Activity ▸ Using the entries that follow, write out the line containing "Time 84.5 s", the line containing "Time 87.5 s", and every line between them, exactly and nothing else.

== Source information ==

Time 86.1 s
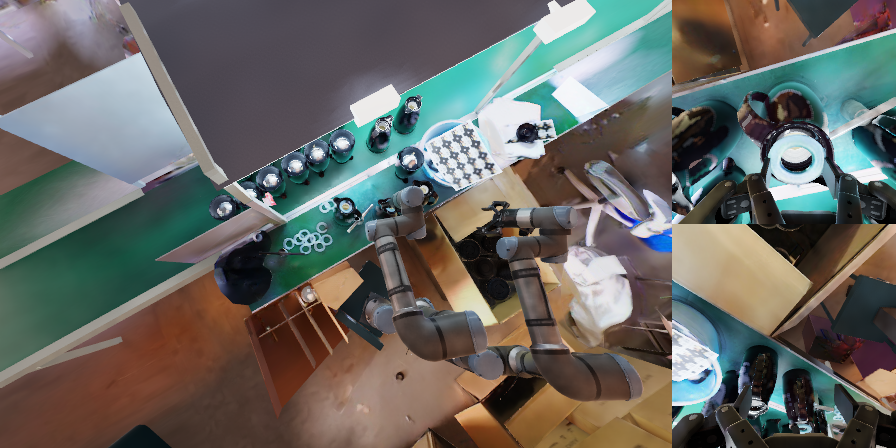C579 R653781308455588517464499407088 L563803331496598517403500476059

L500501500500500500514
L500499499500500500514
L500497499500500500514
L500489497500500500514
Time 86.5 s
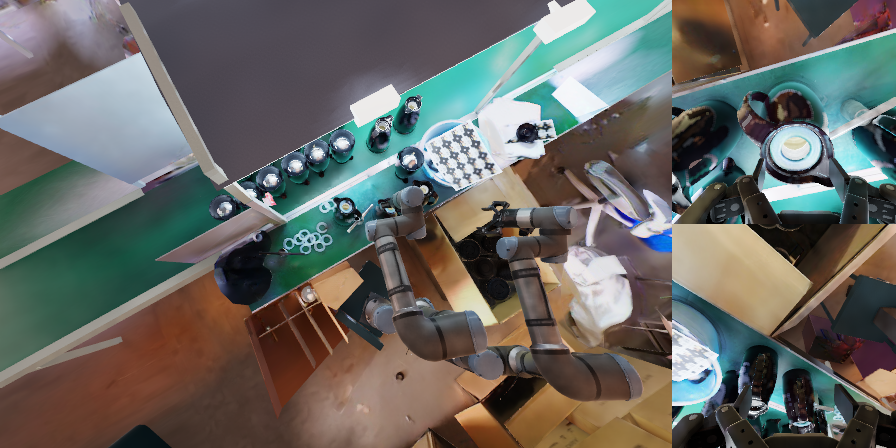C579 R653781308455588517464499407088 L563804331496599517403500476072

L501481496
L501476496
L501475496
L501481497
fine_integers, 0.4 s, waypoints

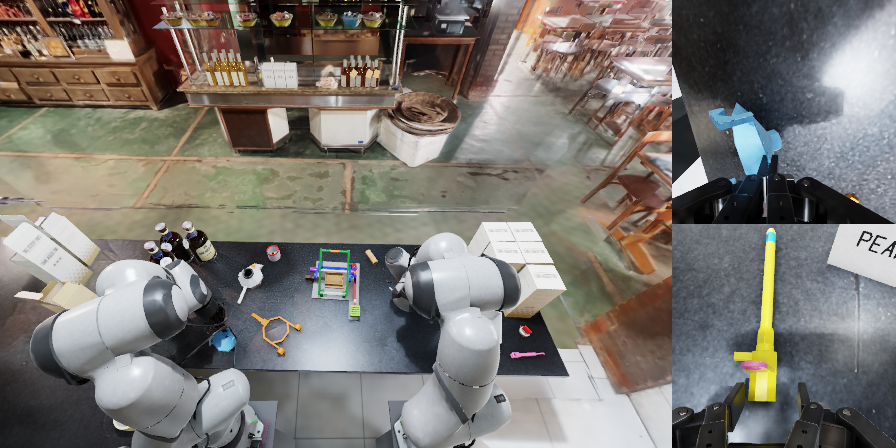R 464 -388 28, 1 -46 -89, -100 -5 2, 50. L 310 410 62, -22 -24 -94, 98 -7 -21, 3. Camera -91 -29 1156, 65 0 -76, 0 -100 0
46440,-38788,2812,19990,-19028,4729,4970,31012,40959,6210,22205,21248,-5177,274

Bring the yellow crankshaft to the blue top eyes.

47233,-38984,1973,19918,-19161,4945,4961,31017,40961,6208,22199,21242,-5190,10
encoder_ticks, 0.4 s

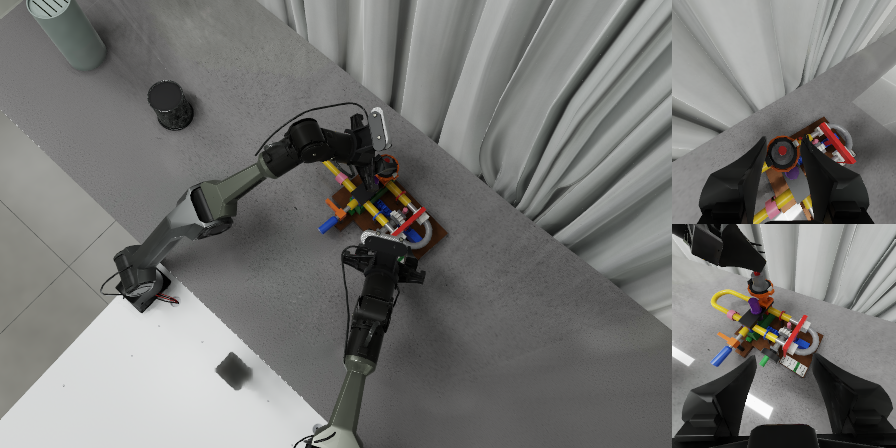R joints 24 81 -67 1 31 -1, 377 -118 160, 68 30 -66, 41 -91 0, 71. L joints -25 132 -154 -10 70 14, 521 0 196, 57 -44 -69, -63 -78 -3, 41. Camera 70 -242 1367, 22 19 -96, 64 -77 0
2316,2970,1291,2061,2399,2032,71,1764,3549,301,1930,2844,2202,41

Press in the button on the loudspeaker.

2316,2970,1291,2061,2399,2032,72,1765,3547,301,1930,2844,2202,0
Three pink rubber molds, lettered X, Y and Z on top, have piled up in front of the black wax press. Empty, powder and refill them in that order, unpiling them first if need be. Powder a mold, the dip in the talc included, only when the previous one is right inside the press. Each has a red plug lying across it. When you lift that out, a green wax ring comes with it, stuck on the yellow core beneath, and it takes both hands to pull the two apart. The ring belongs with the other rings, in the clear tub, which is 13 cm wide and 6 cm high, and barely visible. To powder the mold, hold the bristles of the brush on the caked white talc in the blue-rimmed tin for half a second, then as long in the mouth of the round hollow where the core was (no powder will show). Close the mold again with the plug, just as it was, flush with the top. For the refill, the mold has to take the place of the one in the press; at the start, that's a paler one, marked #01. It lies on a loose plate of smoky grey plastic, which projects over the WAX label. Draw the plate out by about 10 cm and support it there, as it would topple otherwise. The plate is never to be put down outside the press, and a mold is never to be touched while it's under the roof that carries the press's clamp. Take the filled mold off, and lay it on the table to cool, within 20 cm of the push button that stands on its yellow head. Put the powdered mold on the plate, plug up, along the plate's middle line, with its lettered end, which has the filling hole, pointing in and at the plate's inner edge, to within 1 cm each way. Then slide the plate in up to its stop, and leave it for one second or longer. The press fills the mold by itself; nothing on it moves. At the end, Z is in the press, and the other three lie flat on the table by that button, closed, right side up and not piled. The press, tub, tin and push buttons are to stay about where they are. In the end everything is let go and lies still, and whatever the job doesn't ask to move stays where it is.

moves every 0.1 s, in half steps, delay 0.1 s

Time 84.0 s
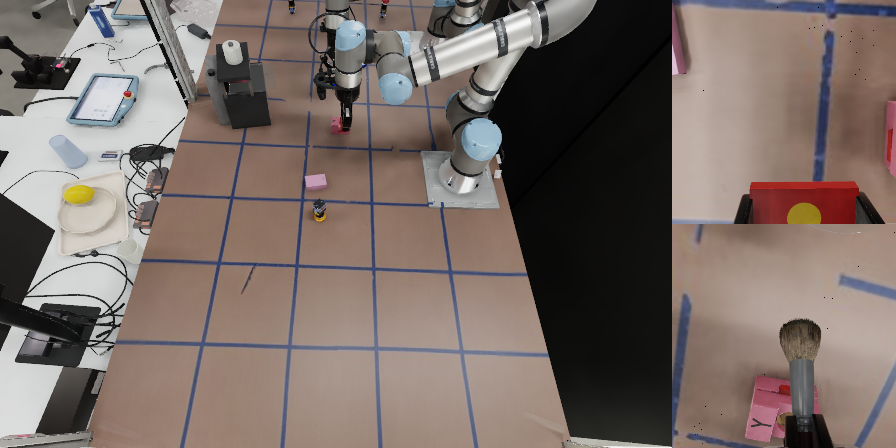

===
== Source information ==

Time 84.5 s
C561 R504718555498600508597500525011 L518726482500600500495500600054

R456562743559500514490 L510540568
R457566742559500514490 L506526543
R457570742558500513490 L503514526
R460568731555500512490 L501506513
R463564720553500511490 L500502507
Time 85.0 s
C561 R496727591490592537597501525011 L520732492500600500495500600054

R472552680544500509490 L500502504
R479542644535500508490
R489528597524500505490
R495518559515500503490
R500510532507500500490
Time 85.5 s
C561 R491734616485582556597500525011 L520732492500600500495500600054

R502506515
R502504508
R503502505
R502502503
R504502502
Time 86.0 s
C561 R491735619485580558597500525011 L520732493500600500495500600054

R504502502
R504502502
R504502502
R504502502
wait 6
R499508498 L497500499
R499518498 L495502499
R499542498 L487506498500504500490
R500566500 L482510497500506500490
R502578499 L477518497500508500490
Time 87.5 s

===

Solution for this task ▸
Time 84.5 s
C561 R504718555498600508597500525011 L518726482500600500495500600054

R456562743559500514490 L510540568
R457566742559500514490 L506526543
R457570742558500513490 L503514526
R460568731555500512490 L501506513
R463564720553500511490 L500502507
Time 85.0 s
C561 R496727591490592537597501525011 L520732492500600500495500600054

R472552680544500509490 L500502504
R479542644535500508490
R489528597524500505490
R495518559515500503490
R500510532507500500490
Time 85.5 s
C561 R491734616485582556597500525011 L520732492500600500495500600054

R502506515
R502504508
R503502505
R502502503
R504502502
Time 86.0 s
C561 R491735619485580558597500525011 L520732493500600500495500600054

R504502502
R504502502
R504502502
R504502502
wait 6
R499508498 L497500499
R499518498 L495502499
R499542498 L487506498500504500490
R500566500 L482510497500506500490
R502578499 L477518497500508500490
Time 87.5 s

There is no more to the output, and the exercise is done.